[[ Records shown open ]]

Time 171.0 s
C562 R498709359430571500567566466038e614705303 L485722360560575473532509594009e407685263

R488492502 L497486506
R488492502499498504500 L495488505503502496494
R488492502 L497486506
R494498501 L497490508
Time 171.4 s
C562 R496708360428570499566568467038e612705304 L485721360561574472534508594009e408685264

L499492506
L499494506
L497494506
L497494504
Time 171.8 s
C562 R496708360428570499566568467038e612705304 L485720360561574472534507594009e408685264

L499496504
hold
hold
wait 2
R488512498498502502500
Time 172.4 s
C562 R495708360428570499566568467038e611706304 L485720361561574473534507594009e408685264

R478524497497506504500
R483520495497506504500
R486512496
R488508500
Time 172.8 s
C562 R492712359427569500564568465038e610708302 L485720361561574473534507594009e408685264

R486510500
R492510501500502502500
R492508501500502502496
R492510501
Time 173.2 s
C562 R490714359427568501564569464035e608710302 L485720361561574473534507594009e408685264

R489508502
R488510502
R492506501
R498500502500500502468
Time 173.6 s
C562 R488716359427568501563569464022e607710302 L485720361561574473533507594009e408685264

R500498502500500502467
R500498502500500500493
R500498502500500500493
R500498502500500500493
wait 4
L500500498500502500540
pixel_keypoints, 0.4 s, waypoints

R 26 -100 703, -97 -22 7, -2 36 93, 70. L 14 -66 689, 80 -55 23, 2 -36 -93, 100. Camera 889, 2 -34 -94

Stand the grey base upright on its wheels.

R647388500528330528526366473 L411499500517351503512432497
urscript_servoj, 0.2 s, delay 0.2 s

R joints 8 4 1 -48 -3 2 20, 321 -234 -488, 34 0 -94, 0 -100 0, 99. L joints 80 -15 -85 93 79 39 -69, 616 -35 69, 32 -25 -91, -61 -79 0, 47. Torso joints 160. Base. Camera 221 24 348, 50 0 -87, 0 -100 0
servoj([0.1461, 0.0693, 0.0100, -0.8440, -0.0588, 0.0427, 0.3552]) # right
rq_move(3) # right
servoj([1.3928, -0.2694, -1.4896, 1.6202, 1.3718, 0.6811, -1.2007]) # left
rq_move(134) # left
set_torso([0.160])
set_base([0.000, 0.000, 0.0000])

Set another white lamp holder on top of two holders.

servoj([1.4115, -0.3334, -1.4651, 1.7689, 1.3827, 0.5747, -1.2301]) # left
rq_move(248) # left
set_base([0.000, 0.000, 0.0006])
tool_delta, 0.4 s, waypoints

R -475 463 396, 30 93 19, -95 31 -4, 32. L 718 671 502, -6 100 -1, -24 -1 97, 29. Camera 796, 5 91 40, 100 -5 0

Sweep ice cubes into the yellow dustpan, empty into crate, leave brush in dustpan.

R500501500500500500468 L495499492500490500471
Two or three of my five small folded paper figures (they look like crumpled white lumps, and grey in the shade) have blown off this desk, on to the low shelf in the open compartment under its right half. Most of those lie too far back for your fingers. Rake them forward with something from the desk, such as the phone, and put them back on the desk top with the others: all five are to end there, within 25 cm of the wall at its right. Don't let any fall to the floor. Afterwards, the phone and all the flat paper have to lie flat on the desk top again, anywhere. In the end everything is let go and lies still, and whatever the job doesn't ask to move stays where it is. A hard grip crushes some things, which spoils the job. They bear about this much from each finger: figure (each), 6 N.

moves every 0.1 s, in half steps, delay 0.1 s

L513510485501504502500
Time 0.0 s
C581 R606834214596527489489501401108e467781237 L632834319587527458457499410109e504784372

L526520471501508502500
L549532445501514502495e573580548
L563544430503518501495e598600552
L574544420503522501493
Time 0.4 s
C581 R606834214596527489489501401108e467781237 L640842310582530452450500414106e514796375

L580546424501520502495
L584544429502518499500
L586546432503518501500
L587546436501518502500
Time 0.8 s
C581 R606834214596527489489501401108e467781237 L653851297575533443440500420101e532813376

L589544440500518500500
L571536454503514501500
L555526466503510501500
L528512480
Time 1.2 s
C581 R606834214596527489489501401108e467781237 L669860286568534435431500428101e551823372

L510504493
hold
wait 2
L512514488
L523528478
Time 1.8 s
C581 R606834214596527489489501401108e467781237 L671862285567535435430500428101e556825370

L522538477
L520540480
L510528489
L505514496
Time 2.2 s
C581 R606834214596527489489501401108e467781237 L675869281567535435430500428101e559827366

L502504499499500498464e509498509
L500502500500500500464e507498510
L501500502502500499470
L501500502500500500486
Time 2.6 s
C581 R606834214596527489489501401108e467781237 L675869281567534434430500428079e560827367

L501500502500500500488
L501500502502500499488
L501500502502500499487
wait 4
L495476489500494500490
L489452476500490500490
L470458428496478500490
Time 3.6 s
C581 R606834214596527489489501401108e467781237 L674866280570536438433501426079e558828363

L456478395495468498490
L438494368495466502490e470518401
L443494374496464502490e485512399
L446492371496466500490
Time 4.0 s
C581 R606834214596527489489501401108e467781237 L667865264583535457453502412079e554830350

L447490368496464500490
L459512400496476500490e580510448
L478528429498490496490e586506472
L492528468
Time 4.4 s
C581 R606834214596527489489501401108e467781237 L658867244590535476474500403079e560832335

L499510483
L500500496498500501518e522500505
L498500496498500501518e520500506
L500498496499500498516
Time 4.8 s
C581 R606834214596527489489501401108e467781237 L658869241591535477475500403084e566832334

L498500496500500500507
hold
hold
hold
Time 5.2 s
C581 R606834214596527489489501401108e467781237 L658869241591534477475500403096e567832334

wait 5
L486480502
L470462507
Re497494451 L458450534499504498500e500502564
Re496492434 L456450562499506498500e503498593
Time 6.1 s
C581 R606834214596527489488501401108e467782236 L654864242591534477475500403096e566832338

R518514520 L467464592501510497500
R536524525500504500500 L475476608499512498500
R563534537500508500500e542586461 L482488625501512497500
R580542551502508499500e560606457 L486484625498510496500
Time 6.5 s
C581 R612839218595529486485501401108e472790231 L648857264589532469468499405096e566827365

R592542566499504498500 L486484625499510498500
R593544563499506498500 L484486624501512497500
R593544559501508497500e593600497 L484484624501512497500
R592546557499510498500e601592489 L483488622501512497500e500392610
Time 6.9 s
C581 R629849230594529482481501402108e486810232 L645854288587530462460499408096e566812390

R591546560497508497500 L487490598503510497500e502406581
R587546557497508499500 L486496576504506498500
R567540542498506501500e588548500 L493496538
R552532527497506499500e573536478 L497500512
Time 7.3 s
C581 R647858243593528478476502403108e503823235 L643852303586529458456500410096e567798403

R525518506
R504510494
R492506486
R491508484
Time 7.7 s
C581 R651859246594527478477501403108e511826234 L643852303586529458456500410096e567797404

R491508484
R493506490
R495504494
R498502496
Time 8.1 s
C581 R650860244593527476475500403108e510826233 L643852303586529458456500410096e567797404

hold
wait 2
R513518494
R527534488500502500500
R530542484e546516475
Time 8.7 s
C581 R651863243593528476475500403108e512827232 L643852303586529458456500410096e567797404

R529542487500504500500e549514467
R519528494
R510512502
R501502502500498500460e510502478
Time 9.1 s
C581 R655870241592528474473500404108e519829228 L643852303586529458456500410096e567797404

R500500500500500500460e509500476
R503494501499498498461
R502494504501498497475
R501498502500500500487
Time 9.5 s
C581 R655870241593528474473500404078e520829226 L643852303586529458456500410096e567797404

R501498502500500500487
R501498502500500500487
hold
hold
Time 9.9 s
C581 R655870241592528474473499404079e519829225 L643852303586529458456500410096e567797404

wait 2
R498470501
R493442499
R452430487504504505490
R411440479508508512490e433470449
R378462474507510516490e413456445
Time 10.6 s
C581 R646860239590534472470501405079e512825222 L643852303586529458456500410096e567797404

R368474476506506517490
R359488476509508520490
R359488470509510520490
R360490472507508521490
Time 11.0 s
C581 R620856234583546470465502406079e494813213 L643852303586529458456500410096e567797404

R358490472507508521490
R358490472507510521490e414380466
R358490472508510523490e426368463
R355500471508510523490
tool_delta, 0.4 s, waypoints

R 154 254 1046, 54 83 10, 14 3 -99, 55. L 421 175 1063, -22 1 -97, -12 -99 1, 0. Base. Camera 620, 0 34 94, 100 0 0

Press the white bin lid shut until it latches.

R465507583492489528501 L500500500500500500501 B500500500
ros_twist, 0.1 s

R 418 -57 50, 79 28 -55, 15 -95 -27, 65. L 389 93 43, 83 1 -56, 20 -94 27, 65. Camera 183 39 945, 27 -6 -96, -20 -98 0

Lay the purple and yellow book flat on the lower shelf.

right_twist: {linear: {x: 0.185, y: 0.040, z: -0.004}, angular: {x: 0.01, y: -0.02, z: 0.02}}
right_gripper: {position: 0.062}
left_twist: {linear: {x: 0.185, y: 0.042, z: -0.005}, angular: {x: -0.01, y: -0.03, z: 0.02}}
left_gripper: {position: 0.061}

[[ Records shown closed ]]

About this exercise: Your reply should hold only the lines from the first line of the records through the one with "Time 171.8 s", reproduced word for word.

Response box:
Time 171.0 s
C562 R498709359430571500567566466038e614705303 L485722360560575473532509594009e407685263

R488492502 L497486506
R488492502499498504500 L495488505503502496494
R488492502 L497486506
R494498501 L497490508
Time 171.4 s
C562 R496708360428570499566568467038e612705304 L485721360561574472534508594009e408685264

L499492506
L499494506
L497494506
L497494504
Time 171.8 s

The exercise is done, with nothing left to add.